Instruct S3 and S3 compatible object stores to gather credentials from the operative system environment.

Source code in icechunk/credentials.py
def s3_from_env_credentials() -> S3Credentials.FromEnv:
    """Instruct S3 and S3 compatible object stores to gather credentials from the operative system environment."""
    return S3Credentials.FromEnv()

s3_refreshable_credentials(get_credentials)

Create refreshable credentials for S3 and S3 compatible object stores.

Parameters:

Name Type Description Default
get_credentials Callable[[], S3StaticCredentials]

Use this function to get and refresh the credentials. The function must be pickable.

required
Source code in icechunk/credentials.py
def s3_refreshable_credentials(
    get_credentials: Callable[[], S3StaticCredentials],
) -> S3Credentials.Refreshable:
    """Create refreshable credentials for S3 and S3 compatible object stores.


    Parameters
    ----------
    get_credentials: Callable[[], S3StaticCredentials]
        Use this function to get and refresh the credentials. The function must be pickable.
    """
    return S3Credentials.Refreshable(pickle.dumps(get_credentials))

s3_static_credentials(*, access_key_id, secret_access_key, session_token=None, expires_after=None)

Create static credentials for S3 and S3 compatible object stores.

Parameters:

Name Type Description Default
access_key_id str

S3 credential access key

required
secret_access_key str

S3 credential secret access key

required
session_token str | None

Optional S3 credential session token

None
expires_after datetime | None

Optional expiration for the object store credentials

None
Source code in icechunk/credentials.py
def s3_static_credentials(
    *,
    access_key_id: str,
    secret_access_key: str,
    session_token: str | None = None,
    expires_after: datetime | None = None,
) -> S3Credentials.Static:
    """Create static credentials for S3 and S3 compatible object stores.

    Parameters
    ----------
    access_key_id: str | None
        S3 credential access key
    secret_access_key: str | None
        S3 credential secret access key
    session_token: str | None
        Optional S3 credential session token
    expires_after: datetime | None
        Optional expiration for the object store credentials
    """
    return S3Credentials.Static(
        S3StaticCredentials(
            access_key_id=access_key_id,
            secret_access_key=secret_access_key,
            session_token=session_token,
            expires_after=expires_after,
        )
    )

s3_storage(*, bucket, prefix, region=None, endpoint_url=None, allow_http=False, access_key_id=None, secret_access_key=None, session_token=None, expires_after=None, anonymous=None, from_env=None, get_credentials=None)
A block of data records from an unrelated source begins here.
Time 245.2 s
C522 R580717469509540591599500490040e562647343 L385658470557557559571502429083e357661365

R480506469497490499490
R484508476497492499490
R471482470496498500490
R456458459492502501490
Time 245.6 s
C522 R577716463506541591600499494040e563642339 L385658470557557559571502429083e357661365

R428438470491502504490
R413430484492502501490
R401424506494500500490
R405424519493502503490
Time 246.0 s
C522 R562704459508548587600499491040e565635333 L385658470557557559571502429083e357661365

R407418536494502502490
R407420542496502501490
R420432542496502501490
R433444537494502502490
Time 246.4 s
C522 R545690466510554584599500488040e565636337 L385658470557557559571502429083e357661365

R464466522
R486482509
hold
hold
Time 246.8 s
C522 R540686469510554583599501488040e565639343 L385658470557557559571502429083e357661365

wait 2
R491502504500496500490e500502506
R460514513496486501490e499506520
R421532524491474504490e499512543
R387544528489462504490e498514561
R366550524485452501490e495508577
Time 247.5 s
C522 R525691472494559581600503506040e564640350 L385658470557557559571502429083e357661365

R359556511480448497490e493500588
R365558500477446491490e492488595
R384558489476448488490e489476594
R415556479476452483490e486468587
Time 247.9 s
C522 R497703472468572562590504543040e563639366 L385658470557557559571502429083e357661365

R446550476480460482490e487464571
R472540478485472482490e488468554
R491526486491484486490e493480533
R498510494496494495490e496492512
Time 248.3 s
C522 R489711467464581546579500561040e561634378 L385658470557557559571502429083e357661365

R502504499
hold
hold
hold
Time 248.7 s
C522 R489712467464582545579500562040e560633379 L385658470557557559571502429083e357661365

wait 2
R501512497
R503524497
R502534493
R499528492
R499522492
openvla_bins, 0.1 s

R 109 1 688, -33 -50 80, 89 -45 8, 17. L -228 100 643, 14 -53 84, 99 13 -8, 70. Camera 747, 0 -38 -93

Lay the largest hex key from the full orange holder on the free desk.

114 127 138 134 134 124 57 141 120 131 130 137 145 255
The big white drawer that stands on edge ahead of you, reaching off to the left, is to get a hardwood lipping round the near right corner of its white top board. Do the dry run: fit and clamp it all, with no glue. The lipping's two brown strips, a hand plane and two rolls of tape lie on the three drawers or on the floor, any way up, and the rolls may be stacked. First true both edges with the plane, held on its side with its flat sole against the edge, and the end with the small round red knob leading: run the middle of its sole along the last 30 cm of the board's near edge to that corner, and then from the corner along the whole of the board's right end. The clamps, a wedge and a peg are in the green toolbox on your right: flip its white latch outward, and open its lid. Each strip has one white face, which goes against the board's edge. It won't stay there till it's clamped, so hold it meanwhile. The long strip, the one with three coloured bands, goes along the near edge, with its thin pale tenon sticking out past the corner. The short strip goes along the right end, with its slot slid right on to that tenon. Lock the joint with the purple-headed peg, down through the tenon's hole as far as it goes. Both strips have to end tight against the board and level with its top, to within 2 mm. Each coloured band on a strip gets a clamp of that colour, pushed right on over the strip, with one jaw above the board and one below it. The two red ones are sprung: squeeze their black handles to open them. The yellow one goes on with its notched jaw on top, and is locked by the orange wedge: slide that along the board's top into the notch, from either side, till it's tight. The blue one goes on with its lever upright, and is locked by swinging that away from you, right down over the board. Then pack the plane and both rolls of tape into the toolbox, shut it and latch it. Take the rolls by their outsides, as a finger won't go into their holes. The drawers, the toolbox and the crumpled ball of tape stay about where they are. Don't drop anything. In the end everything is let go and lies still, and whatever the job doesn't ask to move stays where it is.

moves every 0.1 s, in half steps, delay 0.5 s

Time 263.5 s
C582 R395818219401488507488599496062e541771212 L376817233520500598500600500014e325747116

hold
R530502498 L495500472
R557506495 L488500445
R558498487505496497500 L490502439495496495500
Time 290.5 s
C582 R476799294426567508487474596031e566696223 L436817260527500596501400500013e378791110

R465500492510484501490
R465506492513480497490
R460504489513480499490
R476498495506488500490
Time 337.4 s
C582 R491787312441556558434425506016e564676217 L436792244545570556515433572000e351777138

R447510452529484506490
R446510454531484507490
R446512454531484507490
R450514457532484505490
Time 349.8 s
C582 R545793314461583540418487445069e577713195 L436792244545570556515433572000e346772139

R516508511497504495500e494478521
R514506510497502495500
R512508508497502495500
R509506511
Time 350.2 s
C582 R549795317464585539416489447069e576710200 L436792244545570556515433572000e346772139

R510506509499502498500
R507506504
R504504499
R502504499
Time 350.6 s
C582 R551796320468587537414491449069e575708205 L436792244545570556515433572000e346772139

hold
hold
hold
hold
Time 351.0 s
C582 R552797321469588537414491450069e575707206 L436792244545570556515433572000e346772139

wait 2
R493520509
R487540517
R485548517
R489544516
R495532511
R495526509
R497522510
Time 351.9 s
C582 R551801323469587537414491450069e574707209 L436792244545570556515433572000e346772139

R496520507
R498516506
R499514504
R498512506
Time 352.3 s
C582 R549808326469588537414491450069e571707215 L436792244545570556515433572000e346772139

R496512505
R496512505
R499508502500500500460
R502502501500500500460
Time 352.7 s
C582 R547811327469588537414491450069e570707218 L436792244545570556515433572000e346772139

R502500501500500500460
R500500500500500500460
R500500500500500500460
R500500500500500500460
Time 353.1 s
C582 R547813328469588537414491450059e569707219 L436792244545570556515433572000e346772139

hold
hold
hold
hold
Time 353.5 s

Create a Storage instance that saves data in S3 or S3 compatible object stores.

Parameters:

Name Type Description Default
bucket str

The bucket where the repository will store its data

required
prefix str | None

The prefix within the bucket that is the root directory of the repository

required
region str | None

The region to use in the object store, if None a default region will be used

None
endpoint_url str | None

Optional endpoint where the object store serves data, example: http://localhost:9000

None
allow_http bool

If the object store can be accessed using http protocol instead of https

False
access_key_id str | None

S3 credential access key

None
secret_access_key str | None

S3 credential secret access key

None
session_token str | None

Optional S3 credential session token

None
expires_after datetime | None

Optional expiration for the object store credentials

None
anonymous bool | None

If set to True requests to the object store will not be signed

None
from_env bool | None

Fetch credentials from the operative system environment

None
get_credentials Callable[[], S3StaticCredentials] | None

Use this function to get and refresh object store credentials

None
Source code in icechunk/storage.py
def s3_storage(
    *,
    bucket: str,
    prefix: str | None,
    region: str | None = None,
    endpoint_url: str | None = None,
    allow_http: bool = False,
    access_key_id: str | None = None,
    secret_access_key: str | None = None,
    session_token: str | None = None,
    expires_after: datetime | None = None,
    anonymous: bool | None = None,
    from_env: bool | None = None,
    get_credentials: Callable[[], S3StaticCredentials] | None = None,
) -> Storage:
    """Create a Storage instance that saves data in S3 or S3 compatible object stores.

    Parameters
    ----------
    bucket: str
        The bucket where the repository will store its data
    prefix: str | None
        The prefix within the bucket that is the root directory of the repository
    region: str | None
        The region to use in the object store, if `None` a default region will be used
    endpoint_url: str | None
        Optional endpoint where the object store serves data, example: http://localhost:9000
    allow_http: bool
        If the object store can be accessed using http protocol instead of https
    access_key_id: str | None
        S3 credential access key
    secret_access_key: str | None
        S3 credential secret access key
    session_token: str | None
        Optional S3 credential session token
    expires_after: datetime | None
        Optional expiration for the object store credentials
    anonymous: bool | None
        If set to True requests to the object store will not be signed
    from_env: bool | None
        Fetch credentials from the operative system environment
    get_credentials: Callable[[], S3StaticCredentials] | None
        Use this function to get and refresh object store credentials
    """
    credentials = s3_credentials(
        access_key_id=access_key_id,
        secret_access_key=secret_access_key,
        session_token=session_token,
        expires_after=expires_after,
        anonymous=anonymous,
        from_env=from_env,
        get_credentials=get_credentials,
    )
    options = S3Options(region=region, endpoint_url=endpoint_url, allow_http=allow_http)
    return Storage.new_s3(
        config=options,
        bucket=bucket,
        prefix=prefix,
        credentials=credentials,
    )

s3_store(region=None, endpoint_url=None, allow_http=False, anonymous=False, s3_compatible=False)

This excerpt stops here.